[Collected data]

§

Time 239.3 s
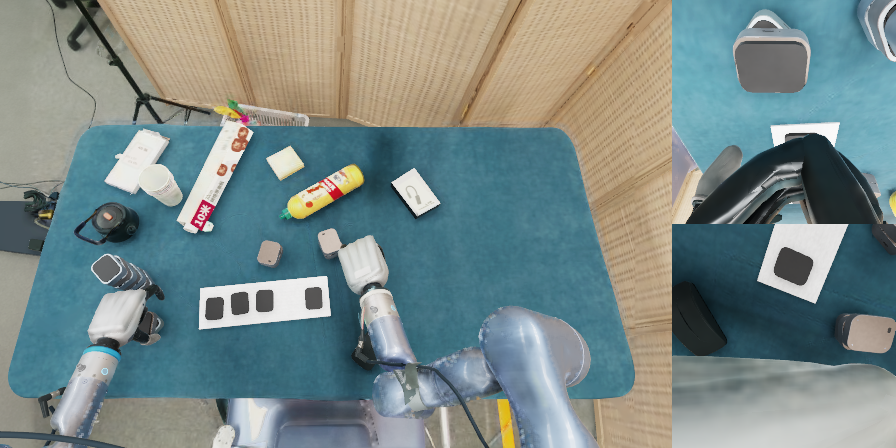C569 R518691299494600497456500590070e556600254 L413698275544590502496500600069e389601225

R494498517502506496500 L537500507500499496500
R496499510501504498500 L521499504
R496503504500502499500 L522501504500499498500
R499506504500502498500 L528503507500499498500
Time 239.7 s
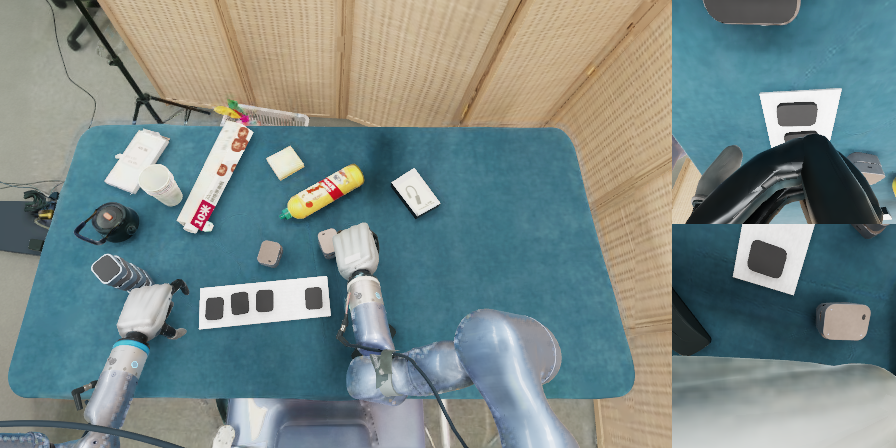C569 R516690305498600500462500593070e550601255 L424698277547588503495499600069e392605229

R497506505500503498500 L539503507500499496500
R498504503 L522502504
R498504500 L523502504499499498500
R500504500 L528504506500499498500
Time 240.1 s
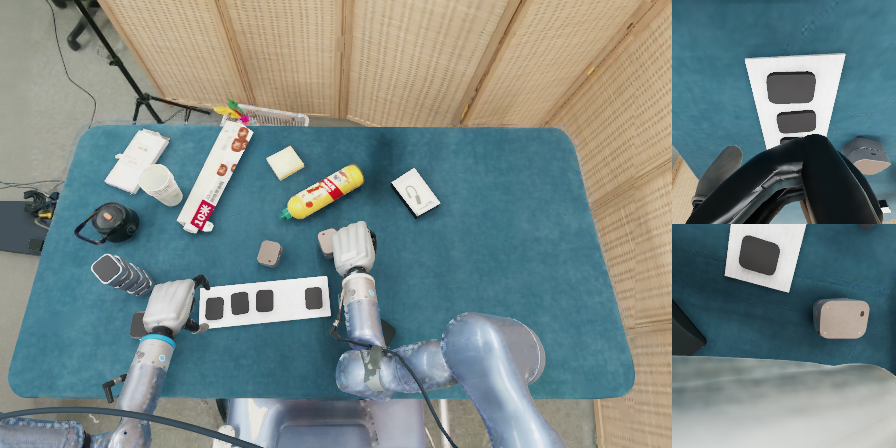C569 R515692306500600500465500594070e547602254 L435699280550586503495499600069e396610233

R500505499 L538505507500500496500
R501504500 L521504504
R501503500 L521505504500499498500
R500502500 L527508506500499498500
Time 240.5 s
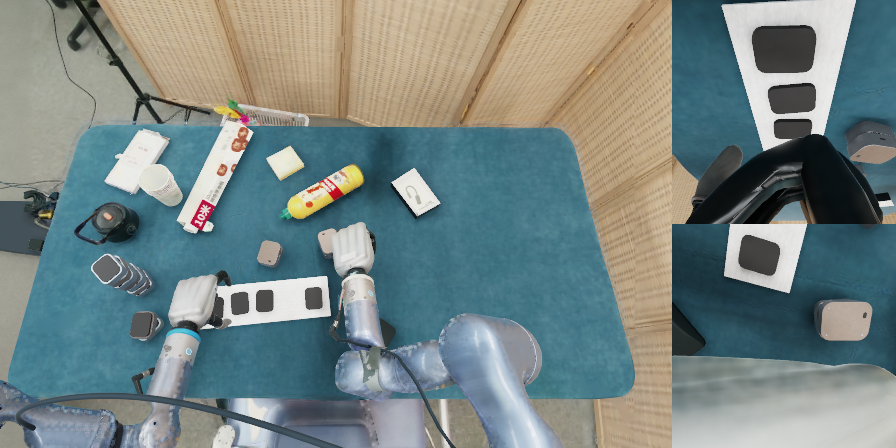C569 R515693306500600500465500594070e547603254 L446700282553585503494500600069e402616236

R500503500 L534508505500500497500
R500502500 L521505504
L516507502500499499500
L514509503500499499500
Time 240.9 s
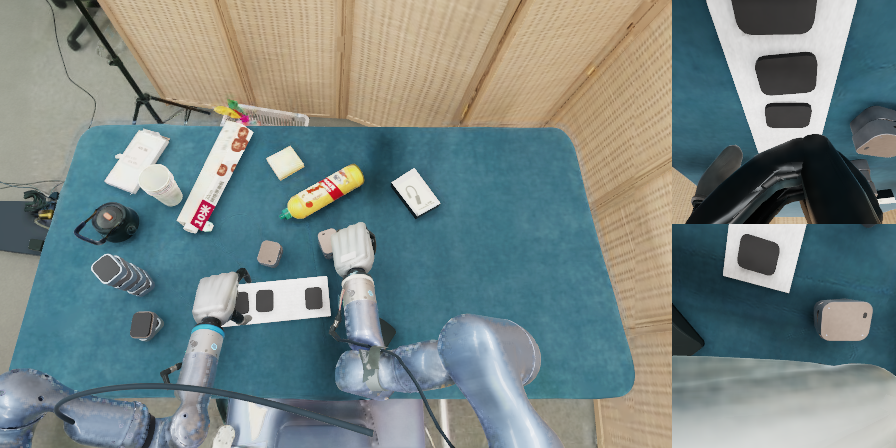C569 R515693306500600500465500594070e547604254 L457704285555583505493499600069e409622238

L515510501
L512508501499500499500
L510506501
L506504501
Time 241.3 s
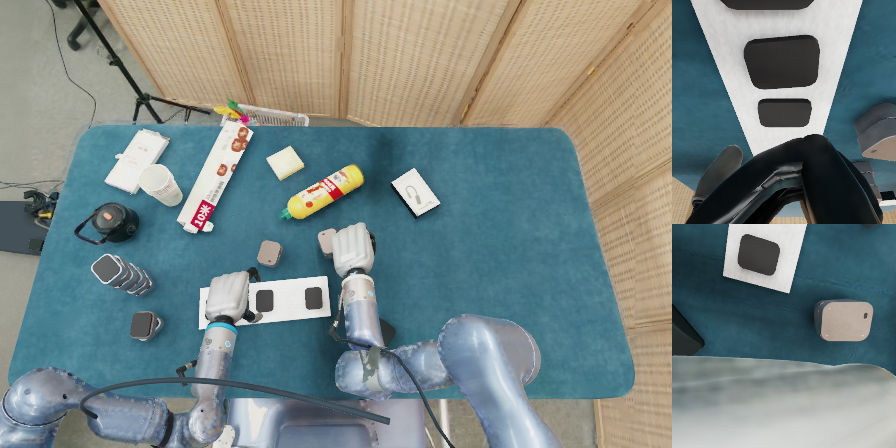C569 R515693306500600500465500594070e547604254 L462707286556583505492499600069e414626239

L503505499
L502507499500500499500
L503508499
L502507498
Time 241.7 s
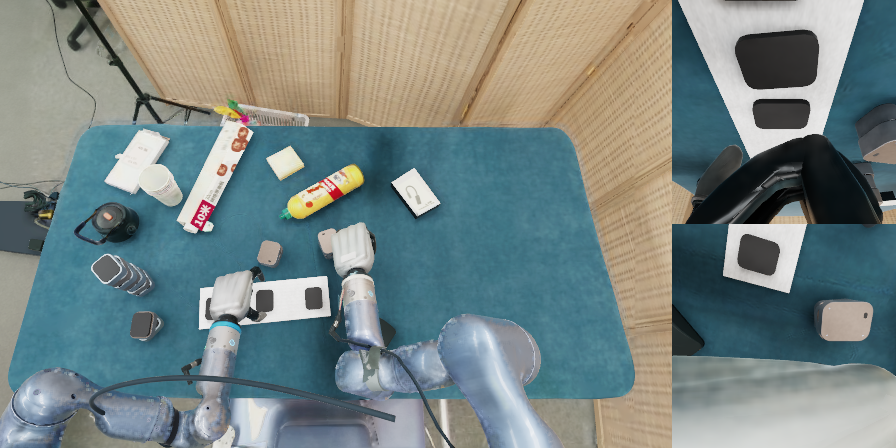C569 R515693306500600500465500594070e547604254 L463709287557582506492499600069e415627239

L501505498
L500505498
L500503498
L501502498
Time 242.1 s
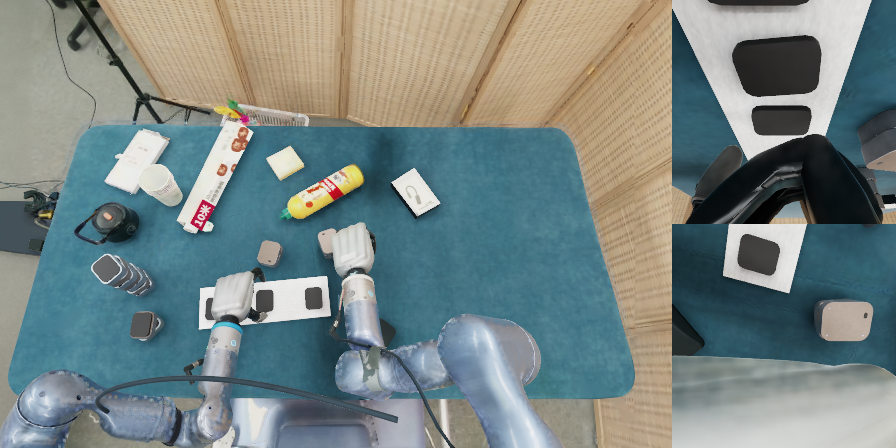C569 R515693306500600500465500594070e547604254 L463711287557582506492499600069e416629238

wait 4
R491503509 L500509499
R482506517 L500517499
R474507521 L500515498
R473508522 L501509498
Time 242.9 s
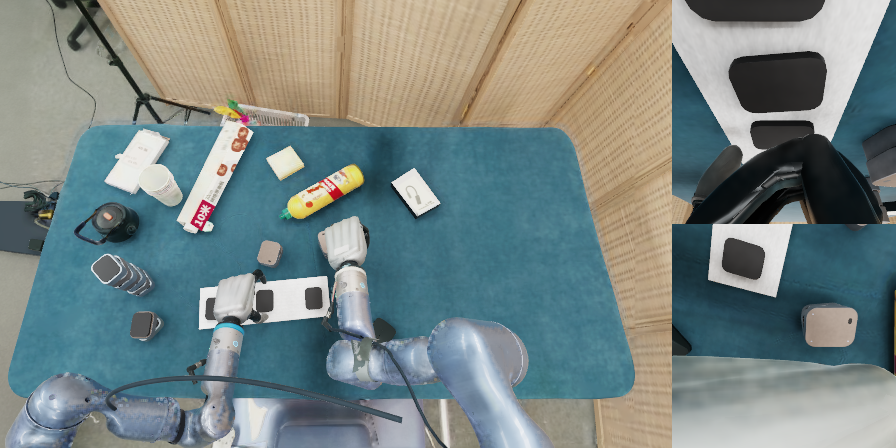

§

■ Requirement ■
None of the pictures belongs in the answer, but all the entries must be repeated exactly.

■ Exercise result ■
Time 239.3 s
C569 R518691299494600497456500590070e556600254 L413698275544590502496500600069e389601225

R494498517502506496500 L537500507500499496500
R496499510501504498500 L521499504
R496503504500502499500 L522501504500499498500
R499506504500502498500 L528503507500499498500
Time 239.7 s
C569 R516690305498600500462500593070e550601255 L424698277547588503495499600069e392605229

R497506505500503498500 L539503507500499496500
R498504503 L522502504
R498504500 L523502504499499498500
R500504500 L528504506500499498500
Time 240.1 s
C569 R515692306500600500465500594070e547602254 L435699280550586503495499600069e396610233

R500505499 L538505507500500496500
R501504500 L521504504
R501503500 L521505504500499498500
R500502500 L527508506500499498500
Time 240.5 s
C569 R515693306500600500465500594070e547603254 L446700282553585503494500600069e402616236

R500503500 L534508505500500497500
R500502500 L521505504
L516507502500499499500
L514509503500499499500
Time 240.9 s
C569 R515693306500600500465500594070e547604254 L457704285555583505493499600069e409622238

L515510501
L512508501499500499500
L510506501
L506504501
Time 241.3 s
C569 R515693306500600500465500594070e547604254 L462707286556583505492499600069e414626239

L503505499
L502507499500500499500
L503508499
L502507498
Time 241.7 s
C569 R515693306500600500465500594070e547604254 L463709287557582506492499600069e415627239

L501505498
L500505498
L500503498
L501502498
Time 242.1 s
C569 R515693306500600500465500594070e547604254 L463711287557582506492499600069e416629238

wait 4
R491503509 L500509499
R482506517 L500517499
R474507521 L500515498
R473508522 L501509498
Time 242.9 s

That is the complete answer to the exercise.